What do you get when you cross a chicken with glue? My d***

You want to sleep with me and i want to sleep with you. I'm at least half right.

Boy- Did it hurt when you fell- Girl- From heaven?!? AWWW <3 Boy- No the whore tree when you banged every guy on the way down.

-Heyyy there (; -Im lesbian.

"OMG A SAMSUNG!" Lol, thats cool man, as for the car, the engine is shiny and flawless, (you know for a fiat) and I have not used it since I you know "bought it" as in won it from my ex while playing poker? Id give it back to her if she was not such a bitch. Honestly dude, its a fiat, and that piece of shit you call a car, I mean man, we have been towed from the free way like six times already? XD And that is just the few times I want to sit in that piece of shit XD I mean the seats pop off and there is "custom space to transport marijuana there man XD" I seriously hope you bought it that way, because stoners aint my friends. Seriously dude, the Fiat (aka "car") is yours, you know that you are bankrupt because you keep trying to fix that piece of shit on wheels of yours XD, and hey, surprise kiddo, I renewed the engine, so its new and shiny, and free, and fuck if not only the engine itself is worth ten more times than... A billion of those pieces of shit you drive XD No seriously, you know me, Im The Hannibal, I am the beast but I like it classy, and its pretty embarrassing sitting on that piece of shit you call for a car.

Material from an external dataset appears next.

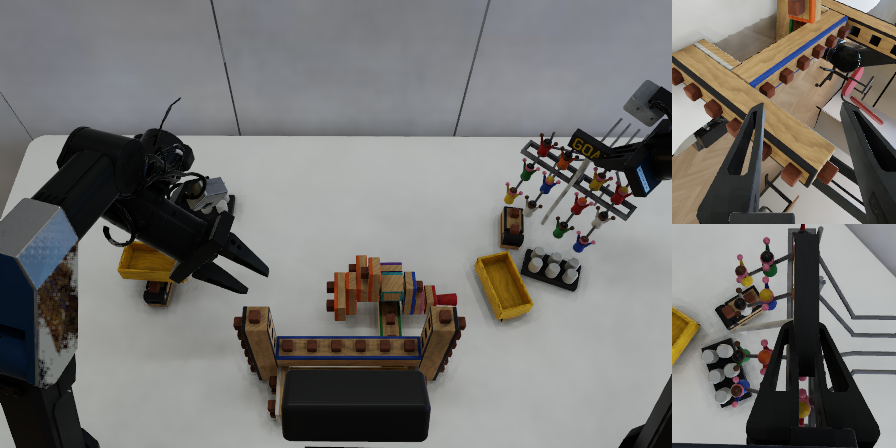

I know we are from different worlds pal, but take it, just gave myself a bonus at work (legal of course) but I got to say it... "A SAMSUNG OMG" XD And yeah, I know you been eyeballing that "car" aka Fiat, its yours whenever you want it, just tell people I am leasing it to you (I mean it I really do, thats my only condition) Moral: "I DRIVE PIECES OF SHIT FOR BREAKFAST!" PROTIP FOR GETTING ANYWHERE IN YOUR CAR: Put it The opposite way, and have the towing car tow you TOWARDS the place you want to get to XD (hey, how many times you been towed JUST from the freeway? I mean I hate hunting, but do you really use that shit in the Forrest too? Answer here, be real, and come get your car.

Anti-Pickup Line

A collection of responses to pickup lines, and just bad ones in general!